Note: This must be a model you yourself has created, the standard models Llama-3.1-8b or DeepSeek-R1-8b are readonly. So you have to first make a copy of these models, and then train them.
Message Structure
Models are trained to operate on alternating user and assistant conversational turns. When creating a new Message, you specify the prior conversational turns with the messages parameter, and the model then generates the next Message in the conversation.
Message
Each input message must be an object with a role and content. You can specify three types of roles:
- system - Sets instructions and context for the entire conversation. This is placed at the beginning of the messages array.
- user - Represents input from the end user
- assistant - Represents responses from the model
System Message
The system role allows you to provide context, instructions, and guidelines that influence the model's behavior throughout the conversation. System messages are optional but powerful for:
- Defining the assistant's role, personality, or expertise
- Setting response format requirements (e.g., "always respond in JSON")
- Providing domain-specific context or constraints
- Establishing behavioral guidelines
System messages are included in the messages array as the first message:
{
"model" : "your-model-name",
"messages" : [
{
"role" : "system",
"content" : "You are a helpful API documentation assistant. Provide clear, concise explanations with code examples."
},
{
"role" : "user",
"content" : "Why is the sky blue?"
}
]
}
Response Array
Contains a array of different possible response, each Response contain a response(text) and a reward.
The rewards are normalized to ensures that responses with above-average rewards get positive advantages (encouraging the model to favor them), while responses with below-average rewards get negative advantages (discouraging those patterns).
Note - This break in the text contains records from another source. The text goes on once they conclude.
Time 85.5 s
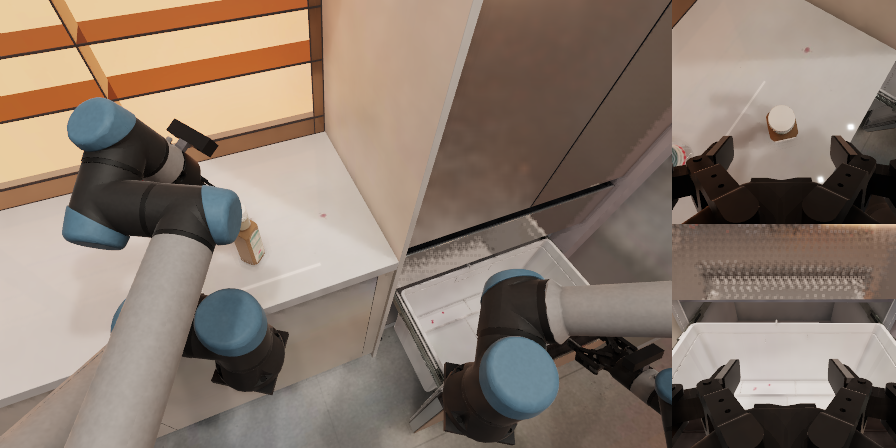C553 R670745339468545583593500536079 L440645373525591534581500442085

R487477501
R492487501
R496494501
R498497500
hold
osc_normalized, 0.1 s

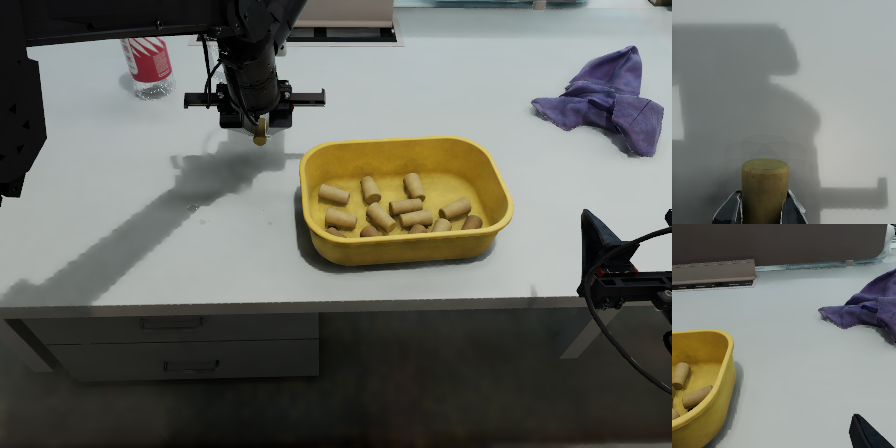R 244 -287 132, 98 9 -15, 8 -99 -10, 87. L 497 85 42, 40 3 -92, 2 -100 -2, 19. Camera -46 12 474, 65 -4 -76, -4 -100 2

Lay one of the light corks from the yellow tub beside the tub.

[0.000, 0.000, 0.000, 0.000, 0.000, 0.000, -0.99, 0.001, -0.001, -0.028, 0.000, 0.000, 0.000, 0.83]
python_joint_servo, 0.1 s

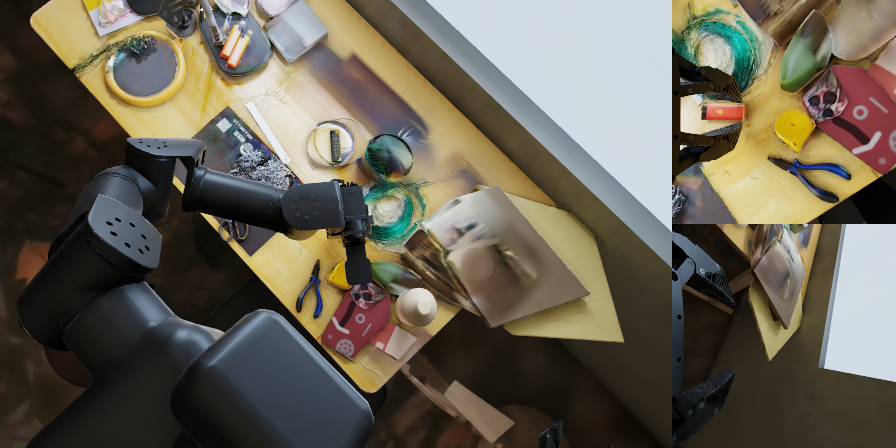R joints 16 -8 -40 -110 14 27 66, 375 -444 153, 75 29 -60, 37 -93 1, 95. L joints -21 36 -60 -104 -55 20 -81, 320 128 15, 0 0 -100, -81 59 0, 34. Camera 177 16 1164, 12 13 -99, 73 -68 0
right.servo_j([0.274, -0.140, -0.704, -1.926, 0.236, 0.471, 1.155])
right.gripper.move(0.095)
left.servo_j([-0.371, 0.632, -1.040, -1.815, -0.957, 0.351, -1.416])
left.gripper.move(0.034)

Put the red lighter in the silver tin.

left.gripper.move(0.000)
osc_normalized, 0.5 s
Streaming allow you to see the results of individual training steps incrementally as it's generated, instread of getting a status report when training is compled.
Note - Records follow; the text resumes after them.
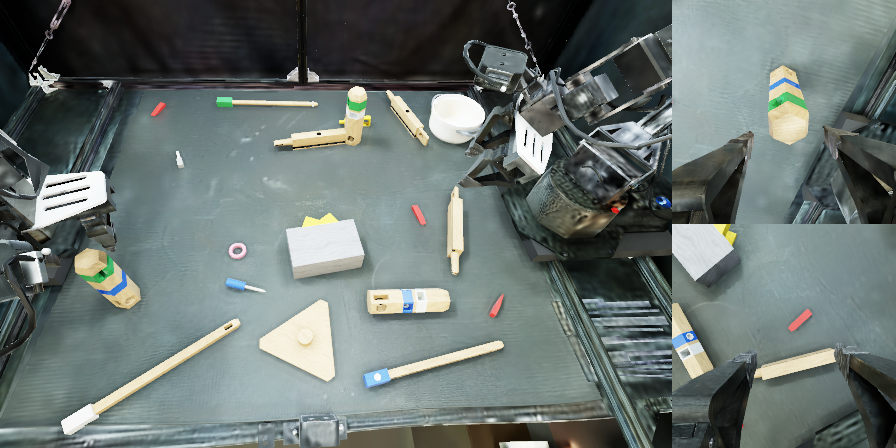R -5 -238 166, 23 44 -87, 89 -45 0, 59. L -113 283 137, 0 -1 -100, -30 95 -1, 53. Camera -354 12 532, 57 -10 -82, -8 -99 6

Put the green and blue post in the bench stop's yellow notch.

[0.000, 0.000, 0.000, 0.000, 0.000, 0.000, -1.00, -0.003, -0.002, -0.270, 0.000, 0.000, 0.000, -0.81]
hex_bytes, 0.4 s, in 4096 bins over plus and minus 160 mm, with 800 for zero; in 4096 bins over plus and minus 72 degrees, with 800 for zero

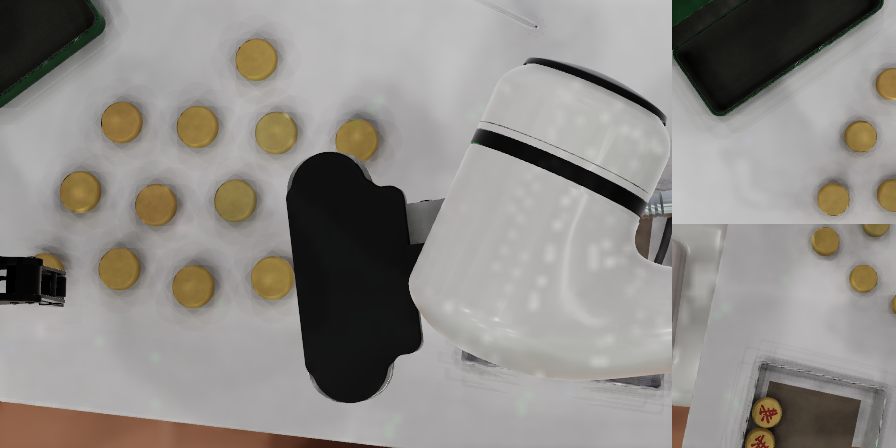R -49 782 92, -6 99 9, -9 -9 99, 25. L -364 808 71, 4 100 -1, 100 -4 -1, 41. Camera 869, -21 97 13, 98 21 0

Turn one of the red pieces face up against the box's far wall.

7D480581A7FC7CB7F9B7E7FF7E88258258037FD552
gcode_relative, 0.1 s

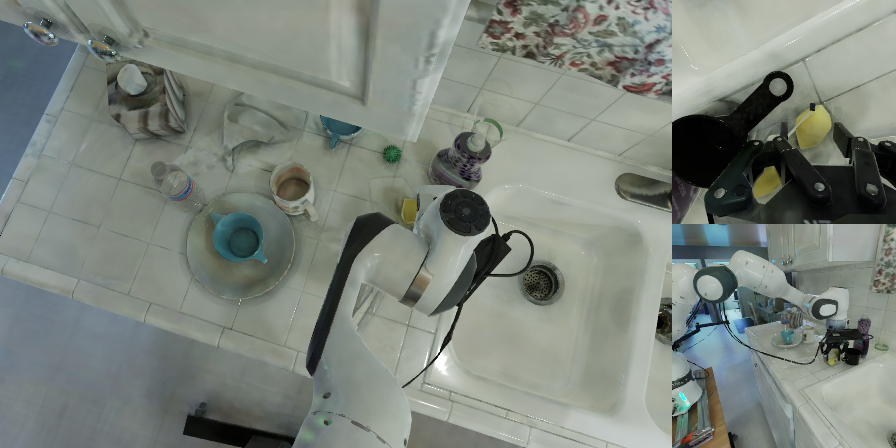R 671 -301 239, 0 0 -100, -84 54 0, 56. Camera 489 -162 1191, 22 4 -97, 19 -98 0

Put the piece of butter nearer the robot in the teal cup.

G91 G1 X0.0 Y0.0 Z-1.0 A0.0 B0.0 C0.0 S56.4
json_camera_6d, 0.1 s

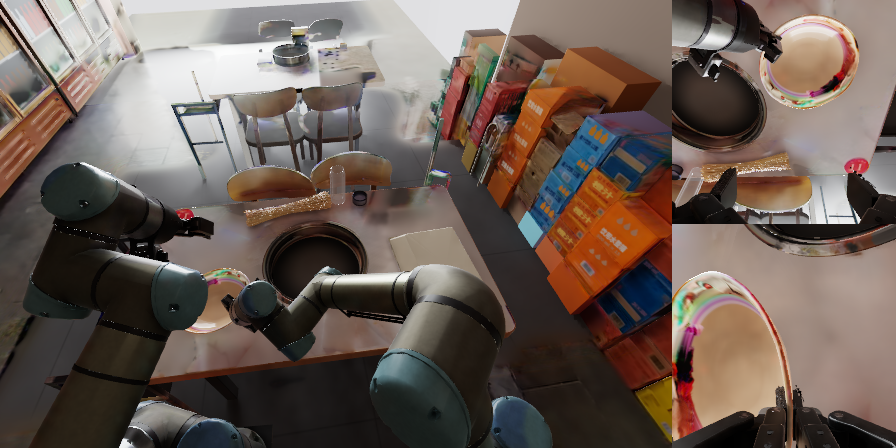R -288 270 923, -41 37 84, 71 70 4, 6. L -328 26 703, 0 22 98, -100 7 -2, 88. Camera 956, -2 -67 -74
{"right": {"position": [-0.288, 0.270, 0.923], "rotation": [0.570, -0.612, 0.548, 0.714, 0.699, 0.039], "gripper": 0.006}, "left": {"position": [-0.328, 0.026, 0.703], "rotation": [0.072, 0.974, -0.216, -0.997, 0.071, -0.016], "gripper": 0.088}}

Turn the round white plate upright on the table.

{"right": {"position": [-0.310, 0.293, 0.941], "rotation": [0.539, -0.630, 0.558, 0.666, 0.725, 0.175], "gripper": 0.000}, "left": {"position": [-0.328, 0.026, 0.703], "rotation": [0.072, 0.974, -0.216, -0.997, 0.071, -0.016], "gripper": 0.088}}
- false - Returns the complete response only after training is finished
- true - Streams response chunks as the training processes, allowing for real-time display
Training Method
Different training models are implemented. The recomended method is "gce" which is a improved "sft" method that makes it possible to learn multiple responses at the same time.GCE
Value:gce
This is our most stabile learning method, it is a combination of DeepSeeks GPRO and SFT(Supervised Fine-tuning which allow you to traing multiple responses with rewards in the same way as the GRPO algorithm.
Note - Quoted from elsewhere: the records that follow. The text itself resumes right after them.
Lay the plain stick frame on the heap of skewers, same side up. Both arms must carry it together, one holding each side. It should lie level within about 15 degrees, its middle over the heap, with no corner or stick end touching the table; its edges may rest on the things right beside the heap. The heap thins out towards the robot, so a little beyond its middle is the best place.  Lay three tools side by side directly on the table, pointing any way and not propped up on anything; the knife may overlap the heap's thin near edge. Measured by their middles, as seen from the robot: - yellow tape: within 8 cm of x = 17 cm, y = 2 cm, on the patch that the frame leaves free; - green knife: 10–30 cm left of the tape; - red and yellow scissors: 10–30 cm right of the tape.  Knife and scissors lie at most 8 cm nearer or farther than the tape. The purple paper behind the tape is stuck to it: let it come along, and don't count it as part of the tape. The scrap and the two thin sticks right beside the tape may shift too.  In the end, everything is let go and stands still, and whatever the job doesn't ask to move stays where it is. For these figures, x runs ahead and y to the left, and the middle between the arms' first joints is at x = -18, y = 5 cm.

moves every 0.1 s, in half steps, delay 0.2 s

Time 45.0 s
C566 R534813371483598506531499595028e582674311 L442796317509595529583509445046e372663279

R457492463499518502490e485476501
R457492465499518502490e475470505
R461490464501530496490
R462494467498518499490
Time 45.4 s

Direct Preference Optimization
Value:dpo
Direct Preference Optimization is a reinforcement learning method that trains language models to align with human preferences without requiring a separate reward model. Unlike traditional RLHF (Reinforcement Learning from Human Feedback) which uses PPO and requires fitting a reward model, DPO optimizes the model directly using a simple binary cross-entropy loss on preference data. This makes it more stable, computationally efficient, and easier to implement while achieving comparable or better performance than PPO-based methods.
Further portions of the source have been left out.